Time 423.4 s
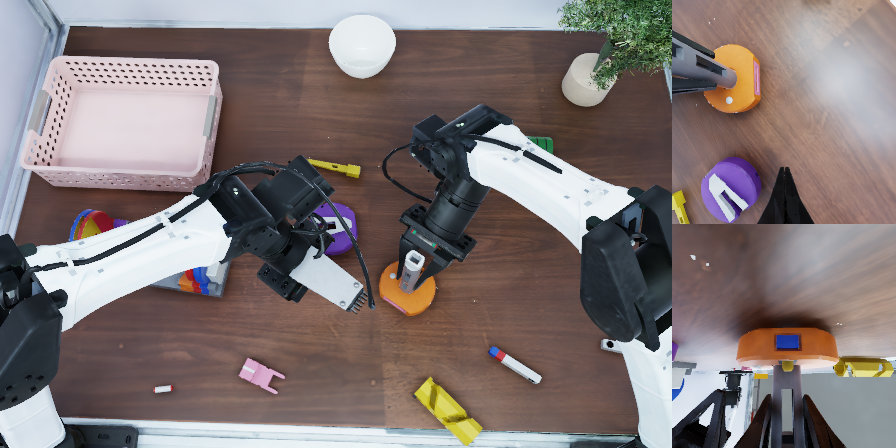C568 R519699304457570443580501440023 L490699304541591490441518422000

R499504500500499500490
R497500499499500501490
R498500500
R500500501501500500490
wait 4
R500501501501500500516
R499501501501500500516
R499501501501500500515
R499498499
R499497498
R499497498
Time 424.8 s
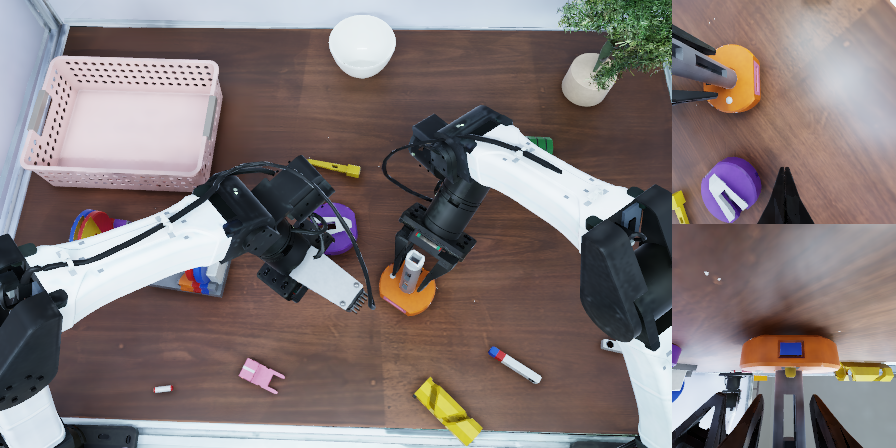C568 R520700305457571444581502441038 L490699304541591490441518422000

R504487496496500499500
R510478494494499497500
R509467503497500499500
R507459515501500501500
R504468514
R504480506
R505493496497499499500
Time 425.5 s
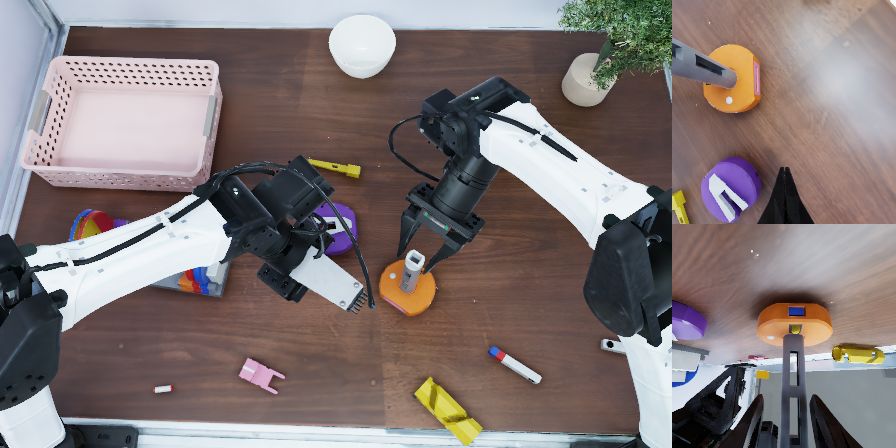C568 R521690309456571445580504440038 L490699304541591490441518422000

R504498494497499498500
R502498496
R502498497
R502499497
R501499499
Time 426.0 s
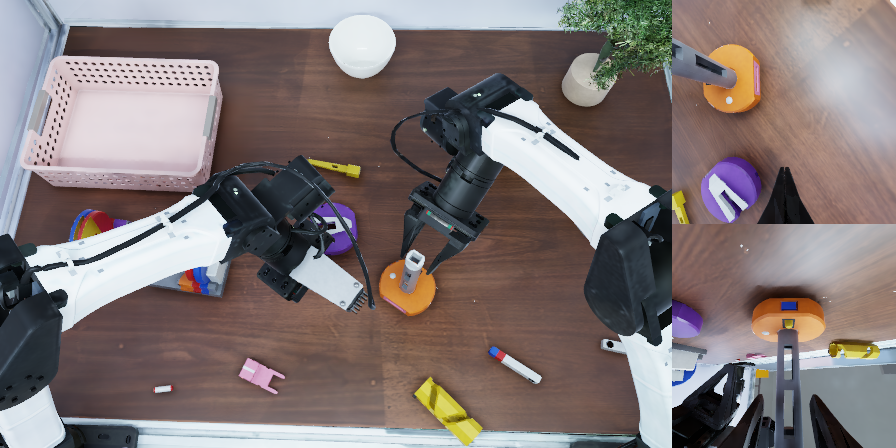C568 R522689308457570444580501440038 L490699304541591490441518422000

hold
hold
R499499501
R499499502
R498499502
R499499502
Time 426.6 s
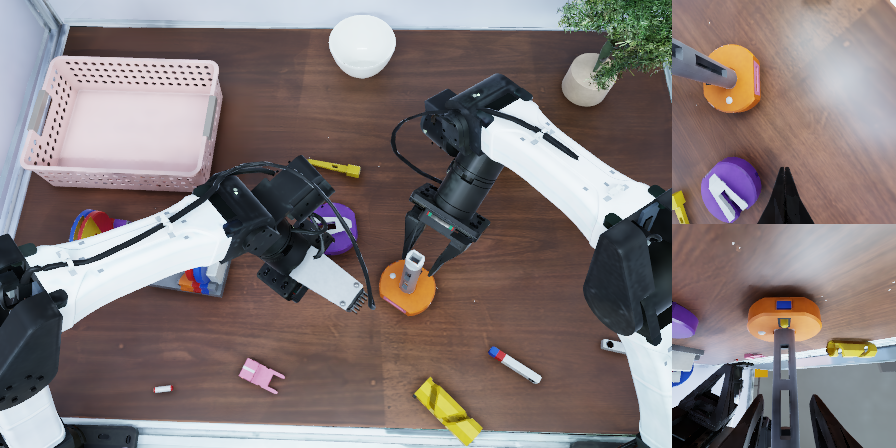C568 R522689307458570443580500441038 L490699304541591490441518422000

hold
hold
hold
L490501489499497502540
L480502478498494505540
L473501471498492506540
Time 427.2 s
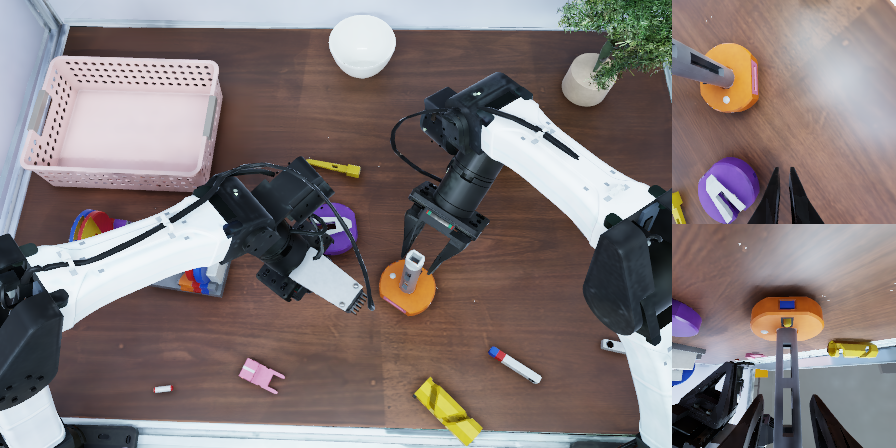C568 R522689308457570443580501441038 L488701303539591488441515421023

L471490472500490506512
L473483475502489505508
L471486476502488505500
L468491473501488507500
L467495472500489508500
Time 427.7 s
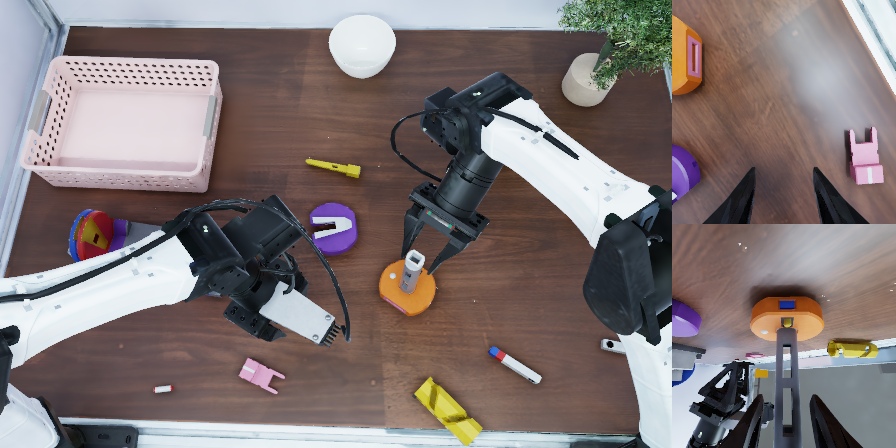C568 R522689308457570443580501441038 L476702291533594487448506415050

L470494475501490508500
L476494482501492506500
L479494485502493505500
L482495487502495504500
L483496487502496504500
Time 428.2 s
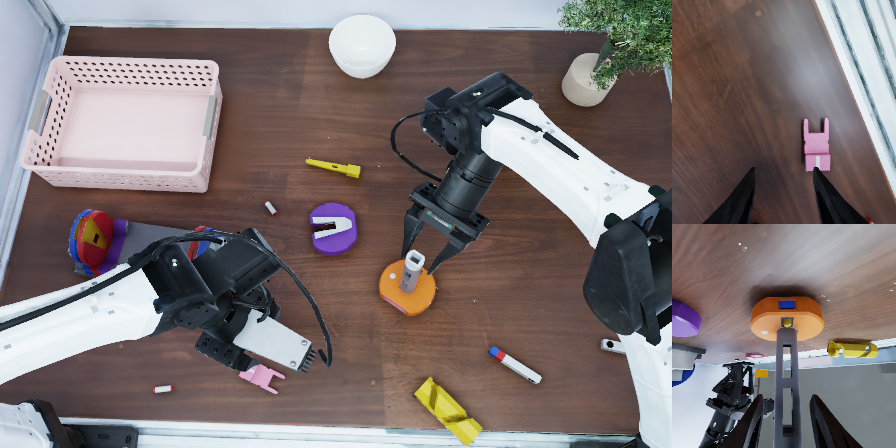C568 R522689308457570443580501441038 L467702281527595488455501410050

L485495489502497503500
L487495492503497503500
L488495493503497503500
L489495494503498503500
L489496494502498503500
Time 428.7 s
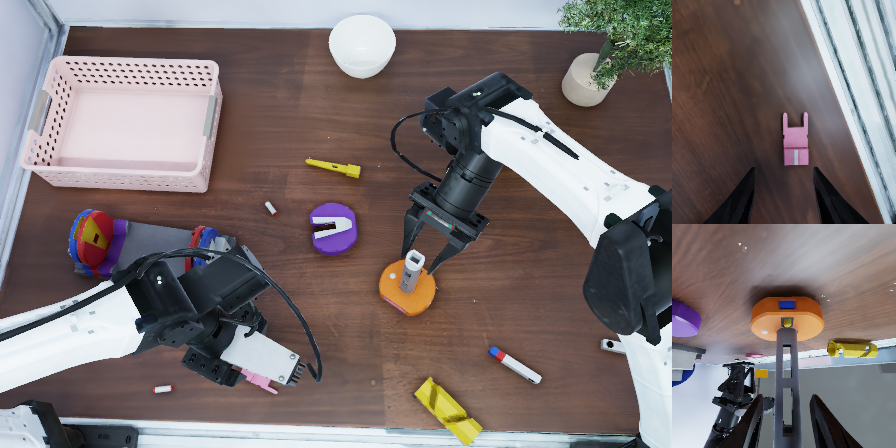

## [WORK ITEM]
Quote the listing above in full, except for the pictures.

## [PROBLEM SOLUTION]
Time 423.4 s
C568 R519699304457570443580501440023 L490699304541591490441518422000

R499504500500499500490
R497500499499500501490
R498500500
R500500501501500500490
wait 4
R500501501501500500516
R499501501501500500516
R499501501501500500515
R499498499
R499497498
R499497498
Time 424.8 s
C568 R520700305457571444581502441038 L490699304541591490441518422000

R504487496496500499500
R510478494494499497500
R509467503497500499500
R507459515501500501500
R504468514
R504480506
R505493496497499499500
Time 425.5 s
C568 R521690309456571445580504440038 L490699304541591490441518422000

R504498494497499498500
R502498496
R502498497
R502499497
R501499499
Time 426.0 s
C568 R522689308457570444580501440038 L490699304541591490441518422000

hold
hold
R499499501
R499499502
R498499502
R499499502
Time 426.6 s
C568 R522689307458570443580500441038 L490699304541591490441518422000

hold
hold
hold
L490501489499497502540
L480502478498494505540
L473501471498492506540
Time 427.2 s
C568 R522689308457570443580501441038 L488701303539591488441515421023

L471490472500490506512
L473483475502489505508
L471486476502488505500
L468491473501488507500
L467495472500489508500
Time 427.7 s
C568 R522689308457570443580501441038 L476702291533594487448506415050

L470494475501490508500
L476494482501492506500
L479494485502493505500
L482495487502495504500
L483496487502496504500
Time 428.2 s
C568 R522689308457570443580501441038 L467702281527595488455501410050

L485495489502497503500
L487495492503497503500
L488495493503497503500
L489495494503498503500
L489496494502498503500
Time 428.7 s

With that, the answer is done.